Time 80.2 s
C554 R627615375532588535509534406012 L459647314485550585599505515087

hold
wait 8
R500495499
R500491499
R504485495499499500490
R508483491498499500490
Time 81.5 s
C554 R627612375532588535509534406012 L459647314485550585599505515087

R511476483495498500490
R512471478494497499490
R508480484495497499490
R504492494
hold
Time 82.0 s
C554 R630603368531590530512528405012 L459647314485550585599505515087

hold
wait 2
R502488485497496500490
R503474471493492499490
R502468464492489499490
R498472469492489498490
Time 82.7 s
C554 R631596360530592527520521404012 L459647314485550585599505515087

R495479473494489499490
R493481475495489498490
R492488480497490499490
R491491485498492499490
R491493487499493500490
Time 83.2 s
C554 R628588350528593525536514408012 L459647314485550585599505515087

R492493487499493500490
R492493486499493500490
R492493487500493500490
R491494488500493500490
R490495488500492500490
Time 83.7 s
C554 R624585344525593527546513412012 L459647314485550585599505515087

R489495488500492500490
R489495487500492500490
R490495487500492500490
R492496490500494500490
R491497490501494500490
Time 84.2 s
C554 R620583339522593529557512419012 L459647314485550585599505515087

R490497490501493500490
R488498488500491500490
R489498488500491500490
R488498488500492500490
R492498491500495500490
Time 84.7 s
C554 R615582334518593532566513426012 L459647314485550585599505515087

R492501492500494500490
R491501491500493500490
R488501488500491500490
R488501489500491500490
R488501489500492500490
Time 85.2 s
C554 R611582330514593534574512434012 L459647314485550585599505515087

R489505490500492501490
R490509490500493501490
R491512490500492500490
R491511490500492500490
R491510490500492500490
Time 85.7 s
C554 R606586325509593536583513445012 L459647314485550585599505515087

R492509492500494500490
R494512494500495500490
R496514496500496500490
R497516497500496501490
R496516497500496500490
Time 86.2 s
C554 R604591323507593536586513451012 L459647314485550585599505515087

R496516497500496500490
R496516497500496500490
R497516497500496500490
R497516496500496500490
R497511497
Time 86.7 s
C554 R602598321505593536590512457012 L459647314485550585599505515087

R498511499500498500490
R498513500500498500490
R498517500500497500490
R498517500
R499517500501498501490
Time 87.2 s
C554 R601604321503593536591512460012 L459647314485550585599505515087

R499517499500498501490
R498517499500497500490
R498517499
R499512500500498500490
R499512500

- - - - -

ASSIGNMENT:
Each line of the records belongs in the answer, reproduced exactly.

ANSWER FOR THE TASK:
Time 80.2 s
C554 R627615375532588535509534406012 L459647314485550585599505515087

hold
wait 8
R500495499
R500491499
R504485495499499500490
R508483491498499500490
Time 81.5 s
C554 R627612375532588535509534406012 L459647314485550585599505515087

R511476483495498500490
R512471478494497499490
R508480484495497499490
R504492494
hold
Time 82.0 s
C554 R630603368531590530512528405012 L459647314485550585599505515087

hold
wait 2
R502488485497496500490
R503474471493492499490
R502468464492489499490
R498472469492489498490
Time 82.7 s
C554 R631596360530592527520521404012 L459647314485550585599505515087

R495479473494489499490
R493481475495489498490
R492488480497490499490
R491491485498492499490
R491493487499493500490
Time 83.2 s
C554 R628588350528593525536514408012 L459647314485550585599505515087

R492493487499493500490
R492493486499493500490
R492493487500493500490
R491494488500493500490
R490495488500492500490
Time 83.7 s
C554 R624585344525593527546513412012 L459647314485550585599505515087

R489495488500492500490
R489495487500492500490
R490495487500492500490
R492496490500494500490
R491497490501494500490
Time 84.2 s
C554 R620583339522593529557512419012 L459647314485550585599505515087

R490497490501493500490
R488498488500491500490
R489498488500491500490
R488498488500492500490
R492498491500495500490
Time 84.7 s
C554 R615582334518593532566513426012 L459647314485550585599505515087

R492501492500494500490
R491501491500493500490
R488501488500491500490
R488501489500491500490
R488501489500492500490
Time 85.2 s
C554 R611582330514593534574512434012 L459647314485550585599505515087

R489505490500492501490
R490509490500493501490
R491512490500492500490
R491511490500492500490
R491510490500492500490
Time 85.7 s
C554 R606586325509593536583513445012 L459647314485550585599505515087

R492509492500494500490
R494512494500495500490
R496514496500496500490
R497516497500496501490
R496516497500496500490
Time 86.2 s
C554 R604591323507593536586513451012 L459647314485550585599505515087

R496516497500496500490
R496516497500496500490
R497516497500496500490
R497516496500496500490
R497511497
Time 86.7 s
C554 R602598321505593536590512457012 L459647314485550585599505515087

R498511499500498500490
R498513500500498500490
R498517500500497500490
R498517500
R499517500501498501490
Time 87.2 s
C554 R601604321503593536591512460012 L459647314485550585599505515087

R499517499500498501490
R498517499500497500490
R498517499
R499512500500498500490
R499512500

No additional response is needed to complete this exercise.